Removing SQLAlchemy meeting 2023-03-08

Related to the “Removing SQLAlchemy” project, I think it would be good to get the back end team together to look at the ‘big picture’ w.r.t. performance and cleanliness in the back end of Mathesar.

Get buy-in on getting rid of SQLAlchemy

Proceeding with this project is going to be a huge pain. We should make sure we’re all committed.

  • SQLAlchemy enforces maintaining state in the Python layer
  • We want to not maintain that state
    • No Table objects (for state)
    • No Column objects (for state)
  • SQLAlchemy is ‘fat’, opaque, stateful and too magic (Dom)
  • Removing SQLAlchemy and have less or no states are two different problem
    • SQLAlchemy is the reason for the massive performance problems we have
    • Maintaining a state can also be done without SQLAlchemy and we might end up needing it based on our alogorithms and usecases(for exmaple, compiling a summary templates).
  • Maintaining a state has more impact on developer velocity than the performance.

Deal with concerns about removing SQLAlchemy

We need to brainstorm about what problems this will entail, and figure out how to deal with them.
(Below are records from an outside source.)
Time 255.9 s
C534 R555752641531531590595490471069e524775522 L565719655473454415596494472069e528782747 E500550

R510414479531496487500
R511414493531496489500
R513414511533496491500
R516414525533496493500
  • Much harder to support dbs beyond Postgres
  • If we keep OIDs as DB-level IDs,
    • we will need to create some infrastructure on Postgres to translate between oids and names
  • We’ll have to write a query builder (or choose a suitable one)
  • Makes the project less approachable
  • It’s currently everywhere in the codebase (VERY large project)
  • We need to replace every possible piece of SQLAlchemy that we use.

Can we split the “Remove SQLAlchemy” project?
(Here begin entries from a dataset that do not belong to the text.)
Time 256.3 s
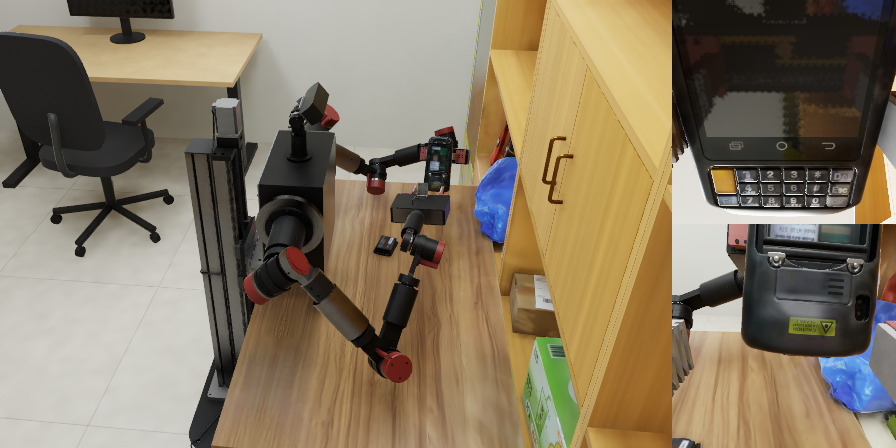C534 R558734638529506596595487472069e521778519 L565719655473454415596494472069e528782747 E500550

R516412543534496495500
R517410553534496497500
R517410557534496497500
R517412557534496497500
If we split it, each piece should be self-contained and valuable by itself.

  • Create SQLAlchemy-free translation between OIDs and Names

  • From Dom’s email:

    • Reduce our Django code; use database identifiers on the frontend
    • Use only Postgres permissions for permissions
    • Replace SQLAlchemy with Psycopg3

Dependencies discussion

What dependencies are there between the removal of SQLALchemy and other back end work?
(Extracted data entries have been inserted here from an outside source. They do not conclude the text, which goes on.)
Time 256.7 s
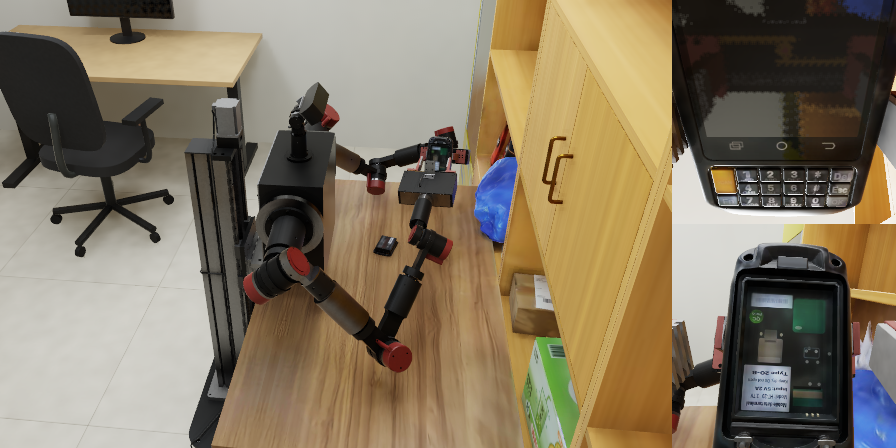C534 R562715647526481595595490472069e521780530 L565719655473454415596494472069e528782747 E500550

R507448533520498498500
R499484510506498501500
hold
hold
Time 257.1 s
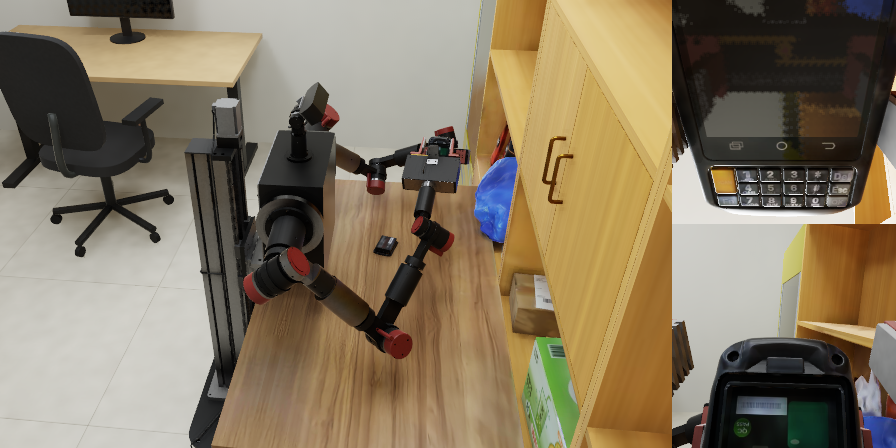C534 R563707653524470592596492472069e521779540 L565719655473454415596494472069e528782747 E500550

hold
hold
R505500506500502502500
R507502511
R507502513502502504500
Brainstorm other possible performance improvements

(only if time)

We should keep these improvements focused on the back end, and take as an assumption that we’re removing SQLAlchemy.

  • Don’t use OIDs in the code base
    • avoids a reflection round trip the easy way
    • Makes it impossible to have the front end update a renamed table with a new name (or does it?)
  • Don’t use Django IDs (for identifying database objects)

Notes

  • Removing SQLAlchemy and having less/no state are two different problem
    • SQLAlchemy is the reason for the massive performance problems we have
    • Maintaining a state can also be done without SQLAlchemy and we might end up needing it based on our alogorithms and usecases(for exmaple, compiling a summary templates).
  • Maintaining a state has more impact on developer velocity than the performance and Trying to fix both the problems will be a big undertaking and might take a long time.
  • Suggestion (Mukesh): We can have a simple datastructure which would hold only the properties of database object and will contain functions that can abstract away the oid <-> name conversion logic as a replacement.
  • We need to come up with a alternate for the replacing SQLAlchemy. None of the querybuilders fit with our requirement based on Brent’s research and Mukesh agreed with it.